Screening Assistant 2

Searching molecules

Last edited: 04/11/2011
By: VL
Sourceforge: SA2 website
Help: SA2 forums
Documentation index

In this page, you will learn how to search for specific molecules in your database. There are various ways of searching molecules in SA2, including similarity, substructure, exact structure... We will describe how to use them, a point-out their advantages and limitations.

Name search
Exact structure search
Similarity search
Substructure search
SMARTS search

Name search - top

You can search molecules using a name pattern that will be used to match the original IDs (the ID field that you had selected when importing your molecules). To do so, a text field is available on the top toolbar:

An image

To search for molecules using this text field, simply enter the name, or part of the name of your molecule(s), and either press enter, or the button located on the left of the text field.
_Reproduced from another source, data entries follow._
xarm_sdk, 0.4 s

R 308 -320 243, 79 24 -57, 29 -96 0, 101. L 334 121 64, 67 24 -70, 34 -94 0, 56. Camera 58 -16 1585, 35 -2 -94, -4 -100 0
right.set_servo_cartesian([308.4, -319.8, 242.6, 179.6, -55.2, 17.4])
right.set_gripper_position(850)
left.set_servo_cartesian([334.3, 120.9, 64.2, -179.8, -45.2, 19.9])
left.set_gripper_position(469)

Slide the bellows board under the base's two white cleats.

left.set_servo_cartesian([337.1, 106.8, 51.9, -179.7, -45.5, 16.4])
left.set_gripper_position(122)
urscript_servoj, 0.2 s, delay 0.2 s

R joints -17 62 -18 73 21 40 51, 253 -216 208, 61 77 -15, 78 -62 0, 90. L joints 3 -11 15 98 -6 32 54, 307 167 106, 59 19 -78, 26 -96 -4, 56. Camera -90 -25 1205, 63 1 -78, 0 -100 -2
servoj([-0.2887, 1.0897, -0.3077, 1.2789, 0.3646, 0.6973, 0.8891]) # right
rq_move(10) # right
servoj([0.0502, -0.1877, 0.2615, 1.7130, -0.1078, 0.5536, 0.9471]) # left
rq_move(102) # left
Once done, all molecules that match the entered name will be retrieved and displayed in a results frame.

An image

You can then perform all operations available on the right toolbar, such as saving your results in a new library, adding your results to an existing library, or simply deleting your molecules from the database.

Note that regular expressions are not supported. However, substrings are. If your type 'a' as a search query, all molecules that contain the 'a' letter in their name will be retrieved.
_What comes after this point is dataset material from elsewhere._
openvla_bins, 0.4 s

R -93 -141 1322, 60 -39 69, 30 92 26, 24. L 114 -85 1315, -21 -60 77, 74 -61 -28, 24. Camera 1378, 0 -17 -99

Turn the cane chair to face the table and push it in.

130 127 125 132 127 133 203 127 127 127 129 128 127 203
Exact structure search - top

You can also search for a specific structure by sketching it and searching the sketched structure in the database. To do so, either use the toolbar shortcut , or the menu Compute->Exact Structure search. You will be asked to draw your query molecule in the available sketcher (JChemPaint by default).

An image

To perform the exact search, SA2 will compute the InChI identifier of your query, and search for it in the database. The search is therefore quite strict: although tautomers are handled, if you e.g. search for a carboxylic acid in its neutral form and that you enter the negative form, you will not retrieve your molecule.

The results will be displayed in the same window as previously described, or a message will be displayed if the molecule could not be found or if your query molecule could not be processed by the InChI program.

Similarity search - top

Looking for similar molecules is particularily usefull in many aspects of drug discovery. The interesting part of similarity search is that there is no absolute definition of the similarity between two molecules, neither there is an absolute way of quantifying this similarity. Thus, you will need to choose the description of your molecules, and the metric quantifying the similarity between two descriptions, to perform similarity search. This choice will usually be guided by your own specific requirements.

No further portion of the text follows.